Хата у насъ была славная, и садъ былъ плодовый, огородъ большой, а въ саду вишни росли, черешни, яблоки и волошскіе орѣхи, и груши, и калина. Дворъ былъ широкій, ворота новыя. А въ хатѣ мило взглянуть: лавки и столы липовыя, образа кіевскіе, росписаны чудесно и обвѣшаны вышитыми рушниками, и на рушникахъ цвѣты, и кругомъ цвѣты и пахучія травы.


II.

Минулъ мнѣ шеснадцатый годъ; пошелъ семнадцатый. Отпраздновали мы Зеленую недѣлю. Однажды ночью приснился мнѣ сонъ. Стою я въ зеленой ржи, а рожь выше пояса, вокругъ меня колосится пшеница и краснѣетъ макъ, а напротивъ меня два полныхъ мѣсяца. Одинъ мѣсяцъ ясенъ, а другой еще яснѣе, и плывутъ оба прямо на меня, и всё самый ясный другого перегоняетъ, и потомъ вдругъ скатился мнѣ на руки, а другой мѣсяцъ за тучу зашелъ. Проснулась я, да и разсказываю, какой мнѣ дивный сонъ приснился.
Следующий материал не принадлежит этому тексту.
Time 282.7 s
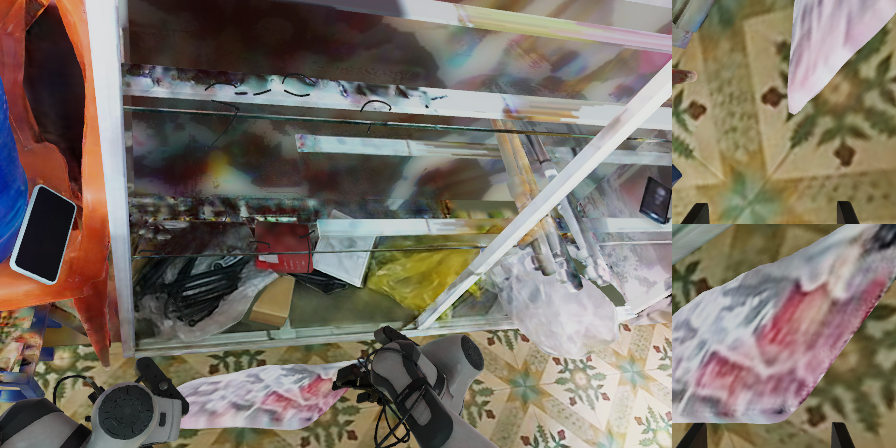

»Ужъ точно дивный«, сказала матушка; сама усмѣхается.

»Что́ ужъ этимъ глупымъ дѣвкамъ не [112]приснится!« отозвался отецъ. »Смотри-ка! молодой мѣсяцъ схватила, словно вола за рога. Спится, такъ и снится.«

»Отчего же?« говоритъ мать. »Сонъ мара, а Богъ вѣра.«


III.

Въ воскресенье я упросила отца погулять съ дѣвушками. Вышли мы за село на курганы, поемъ себѣ, рѣзвимся, шалимъ, какъ вдругъ закричалъ кто-то: гей, гей! такъ что даже отголосокъ пошелъ между горами. Мы такъ и вздогнули; смотримъ—а это чумаки идутъ съ горы. Волы всё половые[1], круторогіе, ярма узорчатыя, чумаки статные, молодые.

»Вотъ, вражьи бурлаки, какъ перепугали!« заговорили дѣвушки.
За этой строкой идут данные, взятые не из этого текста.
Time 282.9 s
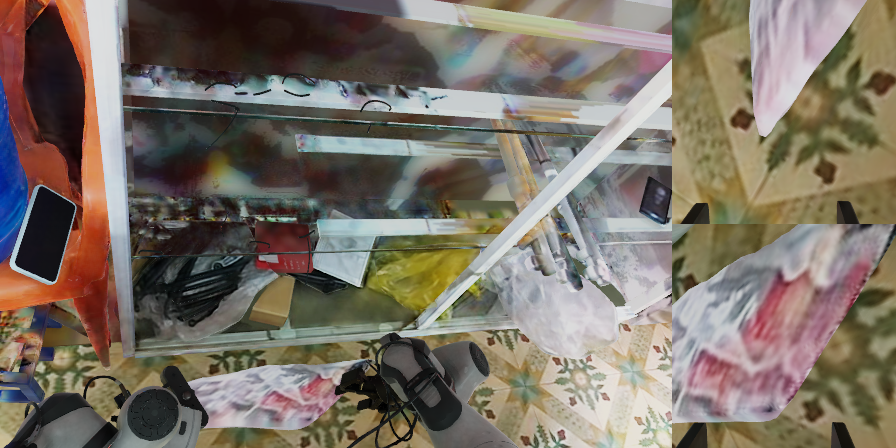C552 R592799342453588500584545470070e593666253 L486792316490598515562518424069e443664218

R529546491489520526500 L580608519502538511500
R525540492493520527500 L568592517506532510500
»Послушайте-ка«, начала Мотря Чемеривна (бойкая такая, живая была дѣвушка черноглазая). »Встрѣтимъ мы чумаковъ пѣснями!« да и затянула:

»Ой чума́че, чума́че, хреща́тий ба́рвінку!«

Дѣвушки подхватили, а чумаки только [113]поглядываютъ, да вдругъ какъ ударются бѣжать за нами! Мы въ-разсыпную! чумаки всё за нами, и перегородили намъ дорогу, словно туча.
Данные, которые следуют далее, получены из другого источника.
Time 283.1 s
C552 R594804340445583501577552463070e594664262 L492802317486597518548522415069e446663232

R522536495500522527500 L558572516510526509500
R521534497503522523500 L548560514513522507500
»Пустите насъ, паны чума́ченьки, будьте ласковы!« просится Мотря.

»Эге жъ!« гаркнулъ чумакъ, высокій какъ дубъ, протянулъ руки, ловить собирается, а самъ съ мѣста не трогается,—въ зубахъ трубка. »Эге! не знаешь ты, моя красавица, чумацкихъ обычаевъ!«

Сказалъ, да и замолчалъ.

А другіе чумаки стали съ дѣвушками заигрывать. Я всё за Мотрю хоронюсь. Вдругъ, вижу—выступаетъ чумакъ, пригожій, распригожій, чернявый, очи орлиные; сталъ противъ меня, уперъ руки въ боки, да и говоритъ:

»Дѣвушки голубушки! что́ это между вами за дѣвушка, какъ ясная звѣздочка свѣтится? Еслибы она море рыбкой переплывала, я бы ее шелковымъ неводомъ изловилъ; еслибы щебетуньей пташкой летала, я бы ее золотымъ пшеномъ приманилъ, а теперь долженъ я у васъ спросить: какого она отца дочь?«

А дѣвушки всѣ въ одинъ голосъ: »Ивана Самуся, Ивана Самуся.« [114]

И взялъ онъ меня тогда за руку.

»Дѣвушка, голубушка!« говоритъ, »позволишь ли мнѣ сватовъ присылать?«

У меня такъ въ глазахъ и потемнѣло.


IV.

Поздно мы воротились домой. Чумаки прошли своей дорогой.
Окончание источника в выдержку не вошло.